Biri pijamalarımı çıkarttırmış, üzerimde ananemin yaptığı garip işlemeleri olan yün kazağım var, boğazlı olduğundan başımı eğdikçe kazağın tüyleri boğazımı kaşındırıyor, koyu vişne renginde kadife pantolonumu giymişim, ayaklarımda çorap yok, parmaklarım soğuktan hafif kızarmış, annem yalınayak dolaştığımı görse kızar biliyorum ama çorap almak için kalkamıyorum oturduğum ve kaybolduğum koltuktan.
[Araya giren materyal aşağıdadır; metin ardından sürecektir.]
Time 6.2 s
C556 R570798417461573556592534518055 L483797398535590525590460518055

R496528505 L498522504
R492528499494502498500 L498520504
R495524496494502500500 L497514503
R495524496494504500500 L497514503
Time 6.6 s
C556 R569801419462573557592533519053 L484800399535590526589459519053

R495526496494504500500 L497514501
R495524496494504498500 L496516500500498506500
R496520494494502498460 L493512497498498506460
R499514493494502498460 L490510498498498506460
Ne kadar bekledim bilemiyorum, teyzem çıkıveriyor oturma odasından gözlerindeki kızarıklığı görmeden önce açılan kapıdan annemi görüyorum etrafında bir sürü teyze, hepsi ona dönmüş bir şeyler söylüyor, annem oturmaktan ziyade çökmüş gibi duruyor, başörtüsü sadece başından aşağı bırakılmış; yüzünü çok net görüyorum ama gözlerini göremiyorum, tam gözyaşlarını keserken açılmış kapı ve gözlerini açamadan, ben onlara bakamadan kapı tekrar kapanıyor, teyzem çıktı odadan, bana bakıyor, sanki ağlamasına neden benmişim gibi beni görünce kızarmış gözleri tekrar gözyaşı dökmeye başlıyor, bir an için koyuverecek gibi geliyor kendini ama derin bir nefesle bununu çekiyor ve beni elimden tutup mutfağa götürüyor. İlk kez küçük ağabeyimi orada görüyorum, zorla oturtulduğu belli olan masada başını bir eğiyor bir kaldırıyor, kafası sabit durmuyor sanki ağzı yanmışta onun geçmesini bekliyor gibi hareketler yapıyor. Teyzem beni hemen yanındaki sandalyeye bırakıyor; kahvaltınızı hazırlayayım okula gidin, diyor. Ağabeyim “ben okula falan gitmem, babamı görmek istiyorum” diyor, benden sadece 2 yaş büyük ama o an farkın daha çok olduğunu, benden çok daha büyük olduğu anlıyorum ve anladığım bir şey daha var, babama bir şey olmuş. Teyzem arkasını dönüyor ve ezberden kahvaltılık bir şeyler hazırlamaya başlıyor, bunu fırsat bilip ağabeyime neler olduğunu soruyorum, cevap vermiyor. Kafasını çeviriyor, unutmayı seçtiği bir şeyi hatırlatmışım gibi ağlamaya başlıyor, onu daha öncede ağlarken görmüştüm ama böyle ağladığını ilk kez görüyorum, bu beni korkutuyor ve ben de ağlamaya başlıyorum ama korkumdan daha yüksek sesle ağlıyorum. Teyzem mecburen arkasını dönüp bizi teskin etmek zorunda kalıyor ama onun da ağladığını görünce, benim ağlamam herkesi bastırıyor öyle güçlü bağırıyorum ki gözlerim kapanıyor sonra beni kucakladığını hissediyorum, boynuna sarılıyorum hemen. Neler olduğunu anlamadığımdan ve daha önce büyüklerimi ağlarken görmediğimden korkum giderek büyüyor içimde, “ağlama teyze, ağlama teyze” diye aynı şeyleri tekrar ederken teyzem beni birisi elinden alacakmış gibi sıkıca sarılıyor, bu beni biraz sakinleştiriyor. Nefesim bana yetmiyor daha hızlı soluk almaya çalışıyorum ve hıçkırmaya başlıyorum, yaptıklarım yüzünden herkes susuyor beni daha da telaşlandırmak istemiyorlar sanki; kafamı çevirdiğimde büyük ağabeyimi görüyorum; onun da gözleri evdeki herkes gibi ve artık benim de öyle.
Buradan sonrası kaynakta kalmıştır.